The one with the Roaches

One of the things I hate the most are roaches. Any kind really. I just hate them. Call me a cry baby but I cry and scream at the top of my lungs at the sight of a roach. I’d ask the nearest person to me to kill it for me and take it away from me.

Always.

But as always, things change. LOL

I will mark February 13, 2018 as the day when I was able to kill the most roaches by myself. 6 in fact.

Yes. I will share this account with you only because I want to.

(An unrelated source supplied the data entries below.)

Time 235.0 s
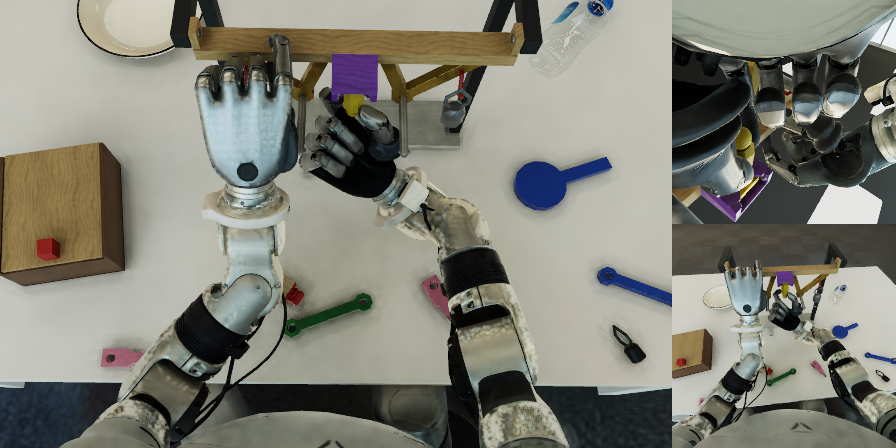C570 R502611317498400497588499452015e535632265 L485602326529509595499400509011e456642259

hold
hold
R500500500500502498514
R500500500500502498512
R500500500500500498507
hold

I live in a condo with my best friend. He is a neat freak. Sort of. So whenever our place was on the brink of stinky filthy, we stayed home and cleaned it together, thoroughly. So, there were seldom times when we encountered roaches running around. Which was a good thing. Really. I thank God for that.

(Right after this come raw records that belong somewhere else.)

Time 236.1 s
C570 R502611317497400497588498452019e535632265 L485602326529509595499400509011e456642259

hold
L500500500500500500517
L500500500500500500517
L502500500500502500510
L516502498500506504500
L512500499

But of all the places I’ve stayed in, this latest condo gave me the biggest scare of my life. In this condo, I was able to face my fear and kill a bunch of those disgusting roaches alone.

It all started after I came home from a very long meeting. No one was there but me. So I decided to settle down and dress up to work out for once. I took my workout clothes and went inside the bathroom to change. As I was undressing, I spot a slim pair of antennas just moving inside the roll of tissue paper by the sink and because of my instinct I hit it enough for Roach number 1 to crawl out.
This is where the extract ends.